As demandas de recrutamento e seleção ao longo da história

Organizações abrindo e fechando muitas vezes as mesmas posições, picos de contratação por ciclo de produção x demanda, recrutamento mais especializado, recrutamento operacional, recrutamento estratégico. Não há um cenário frequente e padrão para um profissional de Atração de Talentos. O contexto financeiro, cultural, processual, oscila de acordo com a cultura do país requisitante, oscila com a legislação local, oscila com o ciclo de produção, com o ciclo do produto ou com o ciclo de prestação de serviço, oscila de acordo com nível de especialização e senioridade. Esse é o cenário com que os profissionais de recrutamento e seleção se deparam dia após dia. E 2020 nos trouxe outro impulsionador de mudança: o trabalho remoto.

A caminha da área de atração de talentos

Refletindo sobre as demandas de recrutamento, comecei a lembrar-me do volume imenso de recrutamento e seleção operacional de um empregador de varejo, com picos de demandas relacionados ao ciclo de produção e aumento de consumo no ano.

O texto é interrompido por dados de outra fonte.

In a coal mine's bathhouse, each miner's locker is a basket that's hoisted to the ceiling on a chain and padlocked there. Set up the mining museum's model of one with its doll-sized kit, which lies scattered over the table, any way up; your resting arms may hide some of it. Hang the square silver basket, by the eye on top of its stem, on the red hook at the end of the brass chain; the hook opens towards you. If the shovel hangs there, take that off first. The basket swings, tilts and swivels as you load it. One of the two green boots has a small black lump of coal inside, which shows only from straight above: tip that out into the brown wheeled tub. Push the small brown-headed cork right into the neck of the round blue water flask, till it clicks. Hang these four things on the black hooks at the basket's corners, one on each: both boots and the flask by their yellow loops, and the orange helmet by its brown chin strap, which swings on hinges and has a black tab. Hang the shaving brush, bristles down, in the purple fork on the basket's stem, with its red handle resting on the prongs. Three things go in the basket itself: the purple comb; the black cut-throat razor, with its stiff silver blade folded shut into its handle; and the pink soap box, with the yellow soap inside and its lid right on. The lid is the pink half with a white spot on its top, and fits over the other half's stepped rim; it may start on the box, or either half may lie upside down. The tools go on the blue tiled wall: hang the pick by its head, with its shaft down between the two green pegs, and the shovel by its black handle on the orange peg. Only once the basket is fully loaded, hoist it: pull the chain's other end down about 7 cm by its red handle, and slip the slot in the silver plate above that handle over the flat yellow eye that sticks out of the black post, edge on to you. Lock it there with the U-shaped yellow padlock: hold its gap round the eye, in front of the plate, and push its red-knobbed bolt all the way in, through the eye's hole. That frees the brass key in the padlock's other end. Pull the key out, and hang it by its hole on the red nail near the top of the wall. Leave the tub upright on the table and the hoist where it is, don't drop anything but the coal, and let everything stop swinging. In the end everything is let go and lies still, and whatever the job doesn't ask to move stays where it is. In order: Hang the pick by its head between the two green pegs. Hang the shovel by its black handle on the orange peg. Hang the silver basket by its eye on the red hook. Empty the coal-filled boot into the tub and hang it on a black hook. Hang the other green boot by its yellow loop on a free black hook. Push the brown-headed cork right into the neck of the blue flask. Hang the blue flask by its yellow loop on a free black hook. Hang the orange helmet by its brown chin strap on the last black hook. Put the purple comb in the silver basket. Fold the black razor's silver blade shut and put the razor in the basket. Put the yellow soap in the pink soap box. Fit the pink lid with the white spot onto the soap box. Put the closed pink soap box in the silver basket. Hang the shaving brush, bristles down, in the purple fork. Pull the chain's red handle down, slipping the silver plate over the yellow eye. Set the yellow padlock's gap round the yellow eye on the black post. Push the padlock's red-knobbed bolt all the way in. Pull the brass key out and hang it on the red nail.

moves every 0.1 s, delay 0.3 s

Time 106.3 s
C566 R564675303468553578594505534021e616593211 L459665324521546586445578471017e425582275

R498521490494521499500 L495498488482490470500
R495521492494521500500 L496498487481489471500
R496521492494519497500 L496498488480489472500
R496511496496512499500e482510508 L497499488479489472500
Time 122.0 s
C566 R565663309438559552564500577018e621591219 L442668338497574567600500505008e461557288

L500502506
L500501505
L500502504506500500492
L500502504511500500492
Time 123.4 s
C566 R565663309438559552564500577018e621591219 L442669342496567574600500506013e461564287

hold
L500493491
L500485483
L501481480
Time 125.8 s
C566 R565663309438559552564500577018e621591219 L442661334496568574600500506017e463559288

Filas enormes para atendimento presencial, precedidas por horas de triagem de currículos impressos, divulgação em jornais, divulgação de rua ao redor da unidade da empresa.

O recrutador precisava ter um olhar para o local, entendendo a demanda da organização, mas buscando alternativas locais para buscar os candidatos operacionais, barateando o custo de transporte, reduzindo o tempo de deslocamento (que no caso do Rio de Janeiro, no pico de trânsito, pode chegar a 3h de ida e 3h de volta). Ainda era um recrutador que estava construindo seu lugar de atuação tentando se distanciar de questões históricas de captação de candidatos, que foram muito permeadas pelos processos de industrialização e pelo êxodo populacional.

O tempo passou. E numa grande empresa de comercialização de tecnologia no final dos anos 90 e início dos anos 2000 surgiu uma nova demanda de programadores em linguagem  C++, Java. E o perfil do recrutador mudou. Ele teve que estudar o que era aquela nova demanda de recrutamento. Naquela época, o Yahoo e o Google surgiam, mas ainda não popularizados, ainda tínhamos a cultura de busca de conhecimento em enciclopédias, livros. Não havia redes sociais para captação de candidatos, timidamente o Linkedin viria a surgir em 2002, mas ainda sem grande expressão, não havia portais unificados globais para buscar esses candidatos.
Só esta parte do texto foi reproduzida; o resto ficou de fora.